The rights of plaintiffs to obtain essential information in an effort to establish discrimination claims is a necessary infringement on the confidential peer review process. Rollins v. Farris, 108 F.R.D. 714 (E.D. Ark. 1985). After a thorough explication of the issue, Chief Judge Franklin Waters compelled the production of tenure files and deposition answers in a Title VII and § 1983 case, deciding to reject the approaches of Notre Dame and Gray, and choosing instead to follow Franklin & Marshall College. For the reasons set forth in his opinion, and above, the undersigned concludes that the Rollins approach is the correct one. As acknowledged by Judge Waters, not every discrimination case warrants such disclosure. Id. at 719. However, in this case, as in Rollins, the information sought does have an essential bearing on plaintiff's claims. Here, it is asserted that departmental members and faculty advisory committees recommended that plaintiff be tenured. Set against the assumption that peer review is at the heart of the tenure decision, the discovery sought by plaintiff is clearly within the scope of Rule 26(b), and goes to the issue of pretext. Interestingly, the Court in Gray, although employing a higher threshold for discovery, concluded that the contents of the tenure file were important to plaintiff's ability to prove his case, and ordered discovery.
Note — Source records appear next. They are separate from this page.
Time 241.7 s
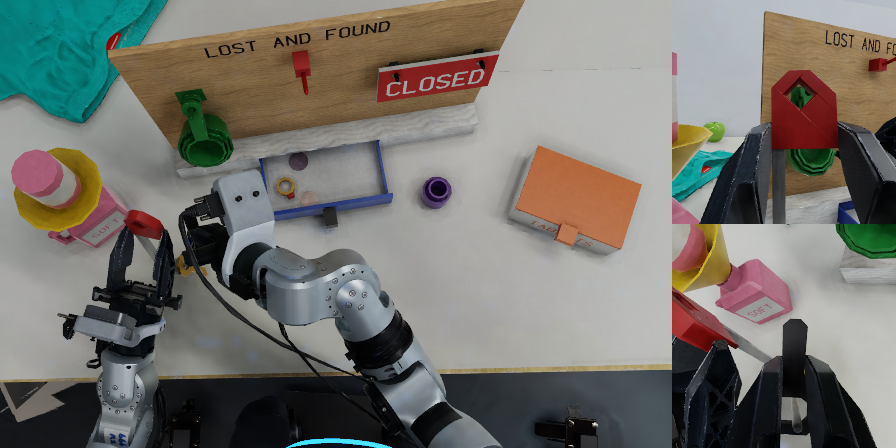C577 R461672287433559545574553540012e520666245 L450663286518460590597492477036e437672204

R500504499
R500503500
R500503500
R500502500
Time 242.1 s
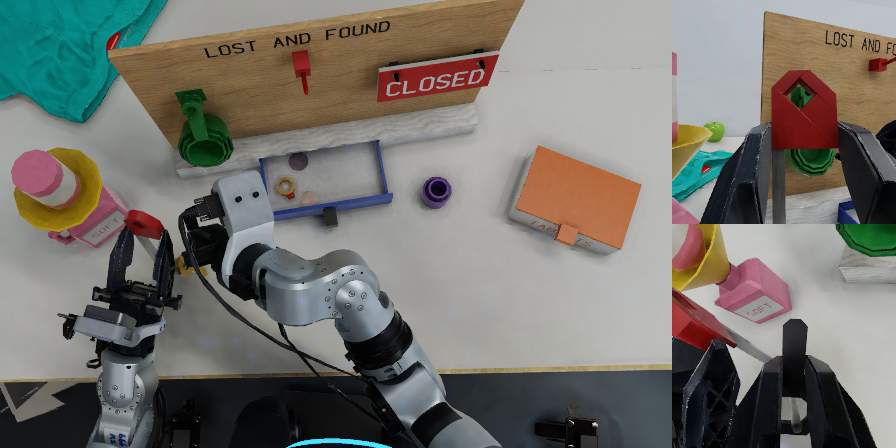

The same reasoning has been used to order discovery of medical peer reviews over the objections of physicians and hospitals, even in some instances with statutes providing for confidentiality. Quinn v. Kent General Hospital, 617 F. Supp. 1226 (D. Del. 1985); Schafer v. Parkview Memorial Hospital, 593 F. Supp. 61 (N.D. Ind. 1984); Dorsten v. Lapeer County General Hospital, 88 F.R.D. 583 (E.D. Mich. 1980); and Feminist Women's Health Center v. Mohammad, 586 F.2d 530 (5th Cir. 1978), reh. denied, 591 F.2d 1343 (1979) and cert. denied, 444 U.S. 924, 62 L. Ed. 2d 180, 100 S. Ct. 262 (1979).

Id. at 414-15. The court did hold that there should be a protective order governing the production of the confidential discovery documents.